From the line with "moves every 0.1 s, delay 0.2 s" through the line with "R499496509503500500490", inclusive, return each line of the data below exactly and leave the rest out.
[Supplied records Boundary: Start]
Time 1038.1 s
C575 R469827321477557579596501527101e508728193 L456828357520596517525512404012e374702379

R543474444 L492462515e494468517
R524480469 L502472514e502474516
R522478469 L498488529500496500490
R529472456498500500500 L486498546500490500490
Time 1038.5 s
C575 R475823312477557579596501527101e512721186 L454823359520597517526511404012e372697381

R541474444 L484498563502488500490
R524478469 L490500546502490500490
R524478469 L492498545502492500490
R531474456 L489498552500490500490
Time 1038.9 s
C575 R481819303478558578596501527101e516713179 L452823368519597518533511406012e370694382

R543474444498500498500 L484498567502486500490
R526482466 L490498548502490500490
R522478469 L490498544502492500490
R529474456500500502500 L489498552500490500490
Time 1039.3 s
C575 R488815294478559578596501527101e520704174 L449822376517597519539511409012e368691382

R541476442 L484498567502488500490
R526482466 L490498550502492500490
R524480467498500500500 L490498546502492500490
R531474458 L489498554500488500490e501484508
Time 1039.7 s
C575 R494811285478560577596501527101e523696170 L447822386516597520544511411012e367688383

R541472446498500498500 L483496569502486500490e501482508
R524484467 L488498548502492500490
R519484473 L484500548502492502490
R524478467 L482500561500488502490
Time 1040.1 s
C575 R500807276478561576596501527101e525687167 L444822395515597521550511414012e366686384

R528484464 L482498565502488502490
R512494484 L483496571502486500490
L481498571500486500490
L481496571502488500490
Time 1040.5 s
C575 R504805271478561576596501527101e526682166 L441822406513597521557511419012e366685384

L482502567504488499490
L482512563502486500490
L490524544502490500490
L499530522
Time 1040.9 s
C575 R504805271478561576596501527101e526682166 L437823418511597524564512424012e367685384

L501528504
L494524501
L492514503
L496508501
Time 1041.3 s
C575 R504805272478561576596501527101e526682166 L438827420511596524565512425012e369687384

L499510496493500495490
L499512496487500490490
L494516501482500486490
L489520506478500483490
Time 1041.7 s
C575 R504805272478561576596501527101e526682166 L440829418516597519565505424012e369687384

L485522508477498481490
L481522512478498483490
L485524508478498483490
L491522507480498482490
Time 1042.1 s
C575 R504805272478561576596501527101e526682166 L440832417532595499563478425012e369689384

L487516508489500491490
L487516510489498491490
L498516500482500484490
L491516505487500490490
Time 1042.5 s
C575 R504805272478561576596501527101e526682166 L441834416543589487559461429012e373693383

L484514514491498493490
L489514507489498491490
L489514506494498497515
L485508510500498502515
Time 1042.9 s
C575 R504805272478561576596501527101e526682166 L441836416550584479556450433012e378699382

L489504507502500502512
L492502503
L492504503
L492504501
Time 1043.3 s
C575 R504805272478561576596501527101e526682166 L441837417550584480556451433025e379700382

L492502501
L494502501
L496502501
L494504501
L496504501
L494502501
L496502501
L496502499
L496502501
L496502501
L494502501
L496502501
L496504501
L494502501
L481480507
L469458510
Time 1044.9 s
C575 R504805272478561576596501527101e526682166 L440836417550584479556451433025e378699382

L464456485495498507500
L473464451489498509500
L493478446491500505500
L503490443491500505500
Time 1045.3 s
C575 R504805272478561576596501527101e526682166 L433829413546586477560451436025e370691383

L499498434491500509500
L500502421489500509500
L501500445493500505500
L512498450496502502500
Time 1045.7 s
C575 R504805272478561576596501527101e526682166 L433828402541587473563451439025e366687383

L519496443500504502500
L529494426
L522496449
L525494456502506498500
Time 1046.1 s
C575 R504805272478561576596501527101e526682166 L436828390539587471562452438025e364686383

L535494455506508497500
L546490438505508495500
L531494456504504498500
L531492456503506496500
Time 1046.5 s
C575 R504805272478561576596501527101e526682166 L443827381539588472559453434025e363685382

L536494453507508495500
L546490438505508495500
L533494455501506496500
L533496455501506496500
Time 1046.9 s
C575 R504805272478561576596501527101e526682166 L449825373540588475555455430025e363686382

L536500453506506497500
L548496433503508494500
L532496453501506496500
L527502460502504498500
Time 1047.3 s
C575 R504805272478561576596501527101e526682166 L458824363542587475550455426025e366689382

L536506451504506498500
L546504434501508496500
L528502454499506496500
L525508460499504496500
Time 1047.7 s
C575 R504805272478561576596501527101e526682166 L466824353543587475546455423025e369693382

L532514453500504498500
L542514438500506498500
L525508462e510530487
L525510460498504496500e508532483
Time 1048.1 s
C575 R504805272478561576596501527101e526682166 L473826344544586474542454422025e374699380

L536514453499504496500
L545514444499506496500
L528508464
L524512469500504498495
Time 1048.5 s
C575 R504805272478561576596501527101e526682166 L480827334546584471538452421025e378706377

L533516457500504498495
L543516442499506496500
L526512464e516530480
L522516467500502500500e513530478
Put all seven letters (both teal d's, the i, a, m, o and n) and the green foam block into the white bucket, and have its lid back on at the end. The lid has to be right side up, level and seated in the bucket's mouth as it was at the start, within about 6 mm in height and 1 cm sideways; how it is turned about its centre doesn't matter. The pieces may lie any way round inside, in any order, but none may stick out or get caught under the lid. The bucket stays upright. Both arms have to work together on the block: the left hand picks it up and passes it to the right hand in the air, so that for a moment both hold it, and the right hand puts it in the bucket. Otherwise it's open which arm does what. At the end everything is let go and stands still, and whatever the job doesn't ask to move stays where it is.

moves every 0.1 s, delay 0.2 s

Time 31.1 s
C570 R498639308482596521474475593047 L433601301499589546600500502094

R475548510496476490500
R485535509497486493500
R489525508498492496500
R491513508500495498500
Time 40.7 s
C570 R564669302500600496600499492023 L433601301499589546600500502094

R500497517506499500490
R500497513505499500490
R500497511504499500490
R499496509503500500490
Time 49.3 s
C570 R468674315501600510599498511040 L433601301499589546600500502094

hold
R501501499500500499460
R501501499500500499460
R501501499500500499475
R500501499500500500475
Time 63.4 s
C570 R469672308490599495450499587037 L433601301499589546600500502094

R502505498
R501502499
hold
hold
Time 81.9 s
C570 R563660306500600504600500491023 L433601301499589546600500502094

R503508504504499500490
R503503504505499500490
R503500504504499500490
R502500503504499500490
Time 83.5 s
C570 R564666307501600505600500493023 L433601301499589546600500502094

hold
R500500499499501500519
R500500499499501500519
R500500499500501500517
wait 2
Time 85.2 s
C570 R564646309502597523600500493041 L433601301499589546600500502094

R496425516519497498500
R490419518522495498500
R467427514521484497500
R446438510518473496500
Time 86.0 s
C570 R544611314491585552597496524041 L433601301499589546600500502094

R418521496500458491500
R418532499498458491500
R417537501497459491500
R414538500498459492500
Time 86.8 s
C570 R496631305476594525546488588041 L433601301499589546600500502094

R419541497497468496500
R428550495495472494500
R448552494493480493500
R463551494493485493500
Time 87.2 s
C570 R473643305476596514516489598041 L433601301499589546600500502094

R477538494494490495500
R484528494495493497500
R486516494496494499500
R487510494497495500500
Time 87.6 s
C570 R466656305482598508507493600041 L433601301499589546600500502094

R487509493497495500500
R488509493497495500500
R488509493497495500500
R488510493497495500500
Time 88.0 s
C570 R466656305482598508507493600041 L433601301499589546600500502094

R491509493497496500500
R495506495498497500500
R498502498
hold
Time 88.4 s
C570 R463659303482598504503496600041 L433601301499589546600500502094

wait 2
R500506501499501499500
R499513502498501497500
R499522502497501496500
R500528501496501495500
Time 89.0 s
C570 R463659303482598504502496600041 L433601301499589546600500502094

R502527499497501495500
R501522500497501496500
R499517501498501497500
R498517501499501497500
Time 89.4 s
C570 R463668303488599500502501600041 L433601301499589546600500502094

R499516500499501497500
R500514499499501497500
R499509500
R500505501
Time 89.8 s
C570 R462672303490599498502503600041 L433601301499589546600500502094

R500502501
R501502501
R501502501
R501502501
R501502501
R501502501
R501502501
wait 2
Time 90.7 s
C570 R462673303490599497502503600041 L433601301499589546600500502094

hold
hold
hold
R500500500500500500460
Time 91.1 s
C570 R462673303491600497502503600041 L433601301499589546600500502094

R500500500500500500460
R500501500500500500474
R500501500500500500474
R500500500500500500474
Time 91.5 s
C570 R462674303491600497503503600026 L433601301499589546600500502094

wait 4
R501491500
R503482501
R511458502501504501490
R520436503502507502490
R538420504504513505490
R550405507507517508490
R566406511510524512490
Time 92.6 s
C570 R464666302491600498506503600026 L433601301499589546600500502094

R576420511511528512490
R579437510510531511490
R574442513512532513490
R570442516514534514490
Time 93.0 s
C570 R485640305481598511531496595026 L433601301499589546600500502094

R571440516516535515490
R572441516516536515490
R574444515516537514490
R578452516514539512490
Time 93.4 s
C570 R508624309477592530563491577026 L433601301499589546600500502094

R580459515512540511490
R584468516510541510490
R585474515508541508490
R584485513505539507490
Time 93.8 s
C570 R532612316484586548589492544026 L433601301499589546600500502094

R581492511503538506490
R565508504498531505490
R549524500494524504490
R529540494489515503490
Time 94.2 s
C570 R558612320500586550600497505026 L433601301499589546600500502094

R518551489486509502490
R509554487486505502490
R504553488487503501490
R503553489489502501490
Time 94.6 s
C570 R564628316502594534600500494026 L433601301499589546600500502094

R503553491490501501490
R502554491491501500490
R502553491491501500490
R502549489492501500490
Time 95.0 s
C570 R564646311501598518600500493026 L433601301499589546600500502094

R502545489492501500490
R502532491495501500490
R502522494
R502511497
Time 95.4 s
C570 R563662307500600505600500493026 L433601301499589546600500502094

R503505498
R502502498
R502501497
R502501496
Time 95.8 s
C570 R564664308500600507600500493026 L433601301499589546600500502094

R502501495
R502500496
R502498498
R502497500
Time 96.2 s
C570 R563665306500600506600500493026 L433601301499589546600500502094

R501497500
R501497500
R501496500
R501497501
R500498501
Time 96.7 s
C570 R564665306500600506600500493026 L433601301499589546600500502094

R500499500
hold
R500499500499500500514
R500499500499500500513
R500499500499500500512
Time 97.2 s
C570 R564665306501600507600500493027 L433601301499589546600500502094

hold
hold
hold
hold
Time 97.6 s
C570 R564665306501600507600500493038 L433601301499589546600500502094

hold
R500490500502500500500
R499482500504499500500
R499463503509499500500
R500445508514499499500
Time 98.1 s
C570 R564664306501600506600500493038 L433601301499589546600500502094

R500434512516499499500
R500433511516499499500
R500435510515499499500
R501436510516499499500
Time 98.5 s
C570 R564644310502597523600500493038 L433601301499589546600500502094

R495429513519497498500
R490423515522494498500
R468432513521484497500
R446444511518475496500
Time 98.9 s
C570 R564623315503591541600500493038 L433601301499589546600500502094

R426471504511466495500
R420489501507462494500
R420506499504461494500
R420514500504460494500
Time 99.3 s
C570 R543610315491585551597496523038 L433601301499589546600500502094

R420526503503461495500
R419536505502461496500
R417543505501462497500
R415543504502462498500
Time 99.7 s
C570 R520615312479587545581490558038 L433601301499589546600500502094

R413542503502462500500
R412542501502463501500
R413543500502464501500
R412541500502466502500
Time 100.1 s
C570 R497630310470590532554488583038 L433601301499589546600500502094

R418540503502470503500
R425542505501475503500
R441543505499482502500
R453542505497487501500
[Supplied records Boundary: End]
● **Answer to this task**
moves every 0.1 s, delay 0.2 s

Time 31.1 s
C570 R498639308482596521474475593047 L433601301499589546600500502094

R475548510496476490500
R485535509497486493500
R489525508498492496500
R491513508500495498500
Time 40.7 s
C570 R564669302500600496600499492023 L433601301499589546600500502094

R500497517506499500490
R500497513505499500490
R500497511504499500490
R499496509503500500490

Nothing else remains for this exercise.